My own findings arise from all that you've read in this journal for the years since it has been going: the suburban life is a troubled one that I can't expect to last, and the lifestyle that accompanies it is one that needs to be kept in perspective and wherever possible, stepped away from. It was yesterday's dream. It was someone else's dream. These days, I don't see much in the general culture at large that reinforces a complete enough message like that. There are left leaning movements that try, and bravo for them. But they are not enough because they don't seem rooted in anything. On the right, there are idiotic movements back into the dark ages of John Birch conservatism, racist and classist policies, pushes against social programs meant to do people good. Neither is meeting anyone's needs. The center has become the place to be while the polar opposites are racing farther and farther apart, nearly converging on the other side of the circle in their loathing and hatred for one another, and in their uselessness.

Day after day, we face the incremental collapse of this nation. It doesn't look that way, but that is what is happening. This is why I turn to the ancient stuff—to look to something not so ephemeral as nation-states and economic philosophies tied to a certain historical period blessed by a party-inducing energy supply that is going to be a matter of history in my lifetime. How to live a human life in a time of disappointment, suffering and upsetting change, that is my lesson to teach anyone who might have ears. Buddha, Jesus, Gandhi, King are all excellent teachers because each stood before an imperfect world and pointed a way for others by getting to the radix, the root of things—the downward and inward journey that reveals enemies and things of hate inside, where all the work needs to be done anyway. They are teachers of relinquishment of the world's values. This is the only thing that will soften the blow that is hitting us in slow motion and that will continue for all my lifetime and for a while after that. It is wisdom that neither the left nor right seems to possess right now, blinded by wishful thinking for the good old days that really can't come back, nor would we be wise to wish for them to return. Being a voice of integration or reconciliation is always a dangerous thing; coaxing people out of their foxholes of political perspective is not easy. I guess my message is one of trying to disabuse people of the unreality of what we can expect from our political process while not questioning our own part in things—questioning how we contribute to the mess while pursuing what has come to be a normal life of rushing about in trivial pursuits of goods and power.

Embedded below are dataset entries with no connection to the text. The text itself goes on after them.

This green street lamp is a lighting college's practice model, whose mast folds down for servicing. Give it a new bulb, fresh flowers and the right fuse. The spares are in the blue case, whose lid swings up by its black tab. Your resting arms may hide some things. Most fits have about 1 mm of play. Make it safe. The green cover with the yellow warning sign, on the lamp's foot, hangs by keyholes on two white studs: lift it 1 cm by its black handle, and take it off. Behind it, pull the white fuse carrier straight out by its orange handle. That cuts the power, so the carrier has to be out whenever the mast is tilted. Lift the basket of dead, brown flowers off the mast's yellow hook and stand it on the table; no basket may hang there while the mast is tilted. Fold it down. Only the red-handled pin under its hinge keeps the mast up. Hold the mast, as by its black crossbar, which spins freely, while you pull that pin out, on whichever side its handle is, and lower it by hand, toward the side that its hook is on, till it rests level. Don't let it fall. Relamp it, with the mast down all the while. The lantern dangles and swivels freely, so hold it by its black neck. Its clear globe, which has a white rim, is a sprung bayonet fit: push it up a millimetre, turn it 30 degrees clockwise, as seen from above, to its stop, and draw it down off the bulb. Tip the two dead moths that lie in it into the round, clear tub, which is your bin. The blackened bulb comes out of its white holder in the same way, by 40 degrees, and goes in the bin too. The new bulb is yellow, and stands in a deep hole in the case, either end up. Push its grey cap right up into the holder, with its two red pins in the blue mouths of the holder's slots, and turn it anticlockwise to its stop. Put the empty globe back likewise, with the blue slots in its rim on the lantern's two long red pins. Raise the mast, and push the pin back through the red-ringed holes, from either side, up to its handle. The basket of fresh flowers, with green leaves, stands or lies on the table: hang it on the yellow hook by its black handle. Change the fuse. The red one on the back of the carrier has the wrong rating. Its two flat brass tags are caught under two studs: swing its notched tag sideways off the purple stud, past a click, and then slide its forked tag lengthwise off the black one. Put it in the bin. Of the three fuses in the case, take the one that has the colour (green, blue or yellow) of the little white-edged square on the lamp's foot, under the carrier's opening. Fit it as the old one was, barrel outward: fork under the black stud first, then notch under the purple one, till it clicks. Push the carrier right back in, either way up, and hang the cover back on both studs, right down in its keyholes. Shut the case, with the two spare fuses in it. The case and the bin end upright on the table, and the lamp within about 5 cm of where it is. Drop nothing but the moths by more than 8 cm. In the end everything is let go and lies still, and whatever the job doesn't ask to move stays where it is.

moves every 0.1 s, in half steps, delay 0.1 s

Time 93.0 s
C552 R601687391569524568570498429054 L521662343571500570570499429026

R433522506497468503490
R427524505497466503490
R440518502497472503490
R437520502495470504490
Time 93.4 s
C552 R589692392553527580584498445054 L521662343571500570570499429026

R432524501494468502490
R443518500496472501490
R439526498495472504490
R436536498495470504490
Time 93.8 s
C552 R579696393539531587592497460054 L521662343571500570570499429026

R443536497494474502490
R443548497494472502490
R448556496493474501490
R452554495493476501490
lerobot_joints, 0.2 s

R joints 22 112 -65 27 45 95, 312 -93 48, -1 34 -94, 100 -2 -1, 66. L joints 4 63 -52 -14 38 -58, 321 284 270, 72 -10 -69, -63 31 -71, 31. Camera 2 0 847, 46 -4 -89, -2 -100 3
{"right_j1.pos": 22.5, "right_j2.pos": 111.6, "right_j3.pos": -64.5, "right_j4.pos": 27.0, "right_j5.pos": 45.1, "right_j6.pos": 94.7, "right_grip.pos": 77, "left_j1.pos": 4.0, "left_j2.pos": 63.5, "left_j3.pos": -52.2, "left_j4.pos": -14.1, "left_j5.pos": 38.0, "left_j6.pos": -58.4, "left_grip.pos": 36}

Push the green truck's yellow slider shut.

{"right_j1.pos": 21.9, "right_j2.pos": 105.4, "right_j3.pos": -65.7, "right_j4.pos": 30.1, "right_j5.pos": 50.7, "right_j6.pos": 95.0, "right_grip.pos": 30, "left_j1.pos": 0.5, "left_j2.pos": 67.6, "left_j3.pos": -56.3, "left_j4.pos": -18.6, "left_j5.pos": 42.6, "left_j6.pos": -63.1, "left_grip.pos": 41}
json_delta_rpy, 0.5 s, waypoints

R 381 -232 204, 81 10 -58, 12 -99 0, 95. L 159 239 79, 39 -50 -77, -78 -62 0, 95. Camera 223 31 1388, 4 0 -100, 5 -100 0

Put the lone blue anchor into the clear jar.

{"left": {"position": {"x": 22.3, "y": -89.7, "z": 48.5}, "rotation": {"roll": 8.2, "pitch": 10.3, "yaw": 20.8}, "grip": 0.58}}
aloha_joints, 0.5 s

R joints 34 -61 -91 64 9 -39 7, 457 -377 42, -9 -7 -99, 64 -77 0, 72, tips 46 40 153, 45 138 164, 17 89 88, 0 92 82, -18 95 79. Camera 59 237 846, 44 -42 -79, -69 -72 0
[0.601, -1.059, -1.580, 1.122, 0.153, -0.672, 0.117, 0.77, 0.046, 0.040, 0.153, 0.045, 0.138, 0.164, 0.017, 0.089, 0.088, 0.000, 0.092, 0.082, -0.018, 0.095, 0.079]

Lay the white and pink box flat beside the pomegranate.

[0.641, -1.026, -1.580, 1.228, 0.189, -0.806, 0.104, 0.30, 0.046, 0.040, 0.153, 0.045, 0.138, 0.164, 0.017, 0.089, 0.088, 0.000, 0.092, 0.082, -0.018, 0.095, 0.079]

So I watched Platoon, a movie I saw when it came out and appreciated it because I was a young 13 year old who liked military movies and literature, and building models of military gear. I was so far from understanding the movie's treatment of the effects of war, and the internal fight to remain human in the face of it, not to be turned into a monster even in monstrous circumstances. Life may be suffering, but war is needless suffering (hasn't a century of war made that clear?). Racism is more of the same. Hate crimes more still. Economic violence at the hands of out-of-control banks is another form of violence causing still more suffering. Much as I'd like to anticipate otherwise, I soberly anticipate more of this for the rest of my life. So this week has been one short period of arming up with the great voices of how to face suffering and disappointment in a humane way and sharing what I find as I go.